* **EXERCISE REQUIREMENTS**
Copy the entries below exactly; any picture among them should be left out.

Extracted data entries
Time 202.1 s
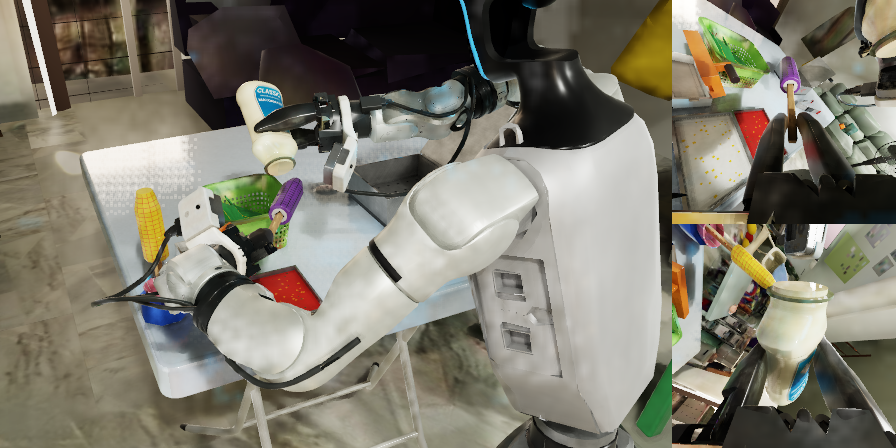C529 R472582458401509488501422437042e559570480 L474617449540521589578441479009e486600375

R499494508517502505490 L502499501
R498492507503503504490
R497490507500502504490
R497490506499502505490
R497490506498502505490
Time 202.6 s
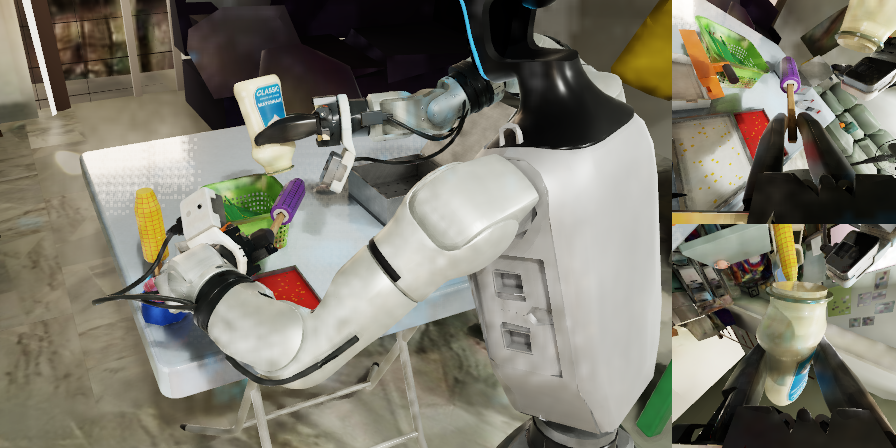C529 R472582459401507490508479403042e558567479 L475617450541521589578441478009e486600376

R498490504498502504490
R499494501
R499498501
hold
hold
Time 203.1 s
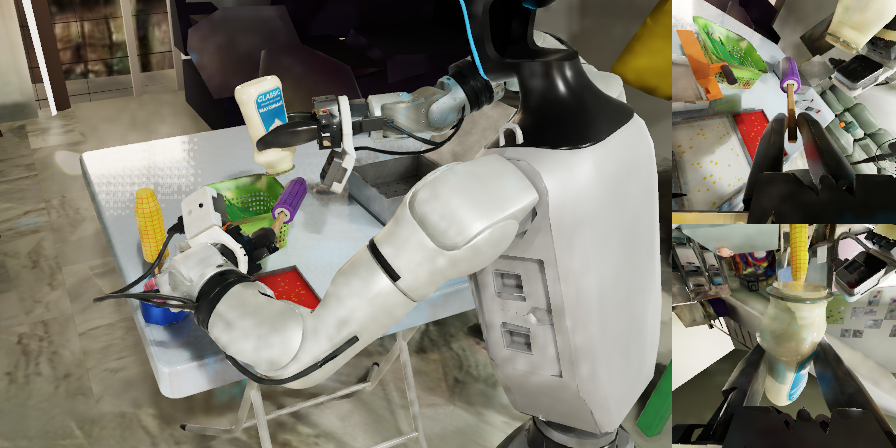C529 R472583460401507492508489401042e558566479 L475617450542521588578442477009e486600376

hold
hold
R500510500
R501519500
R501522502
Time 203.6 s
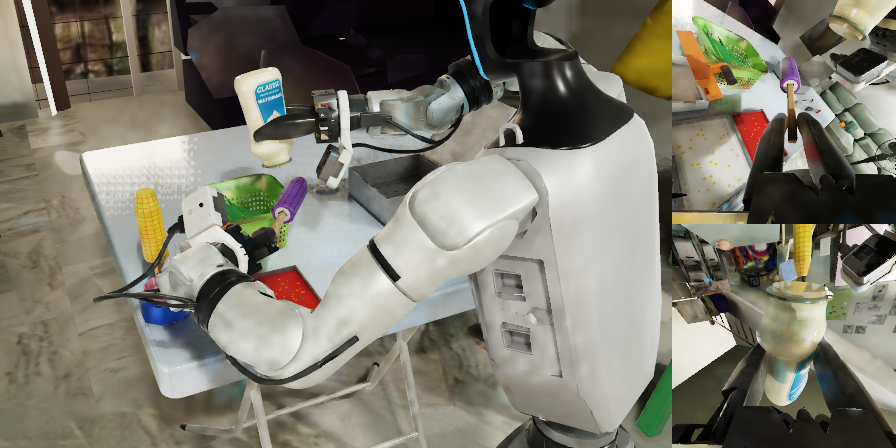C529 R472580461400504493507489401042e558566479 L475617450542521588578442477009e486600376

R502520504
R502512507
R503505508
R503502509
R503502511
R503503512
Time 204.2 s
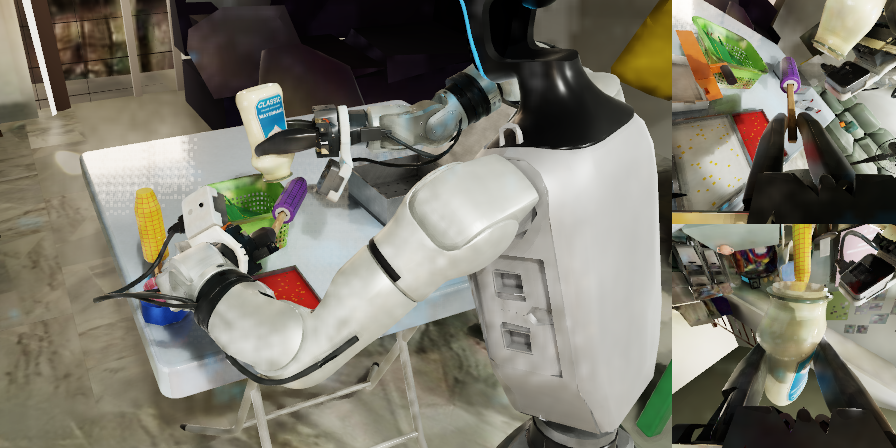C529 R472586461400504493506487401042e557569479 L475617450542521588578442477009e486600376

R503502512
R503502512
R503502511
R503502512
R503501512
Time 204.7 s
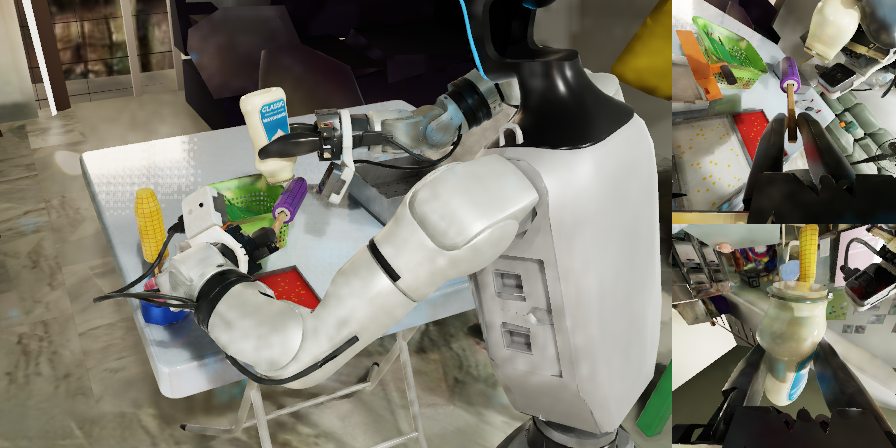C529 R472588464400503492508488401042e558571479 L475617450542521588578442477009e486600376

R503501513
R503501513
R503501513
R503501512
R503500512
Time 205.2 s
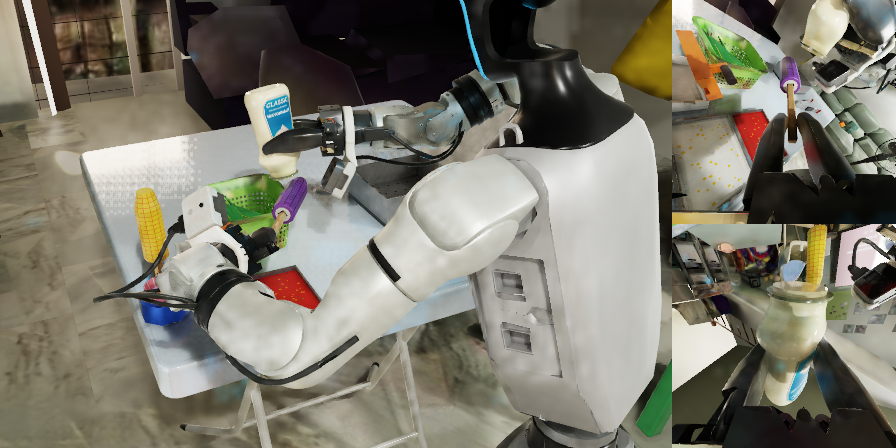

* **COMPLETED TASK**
Time 202.1 s
C529 R472582458401509488501422437042e559570480 L474617449540521589578441479009e486600375

R499494508517502505490 L502499501
R498492507503503504490
R497490507500502504490
R497490506499502505490
R497490506498502505490
Time 202.6 s
C529 R472582459401507490508479403042e558567479 L475617450541521589578441478009e486600376

R498490504498502504490
R499494501
R499498501
hold
hold
Time 203.1 s
C529 R472583460401507492508489401042e558566479 L475617450542521588578442477009e486600376

hold
hold
R500510500
R501519500
R501522502
Time 203.6 s
C529 R472580461400504493507489401042e558566479 L475617450542521588578442477009e486600376

R502520504
R502512507
R503505508
R503502509
R503502511
R503503512
Time 204.2 s
C529 R472586461400504493506487401042e557569479 L475617450542521588578442477009e486600376

R503502512
R503502512
R503502511
R503502512
R503501512
Time 204.7 s
C529 R472588464400503492508488401042e558571479 L475617450542521588578442477009e486600376

R503501513
R503501513
R503501513
R503501512
R503500512
Time 205.2 s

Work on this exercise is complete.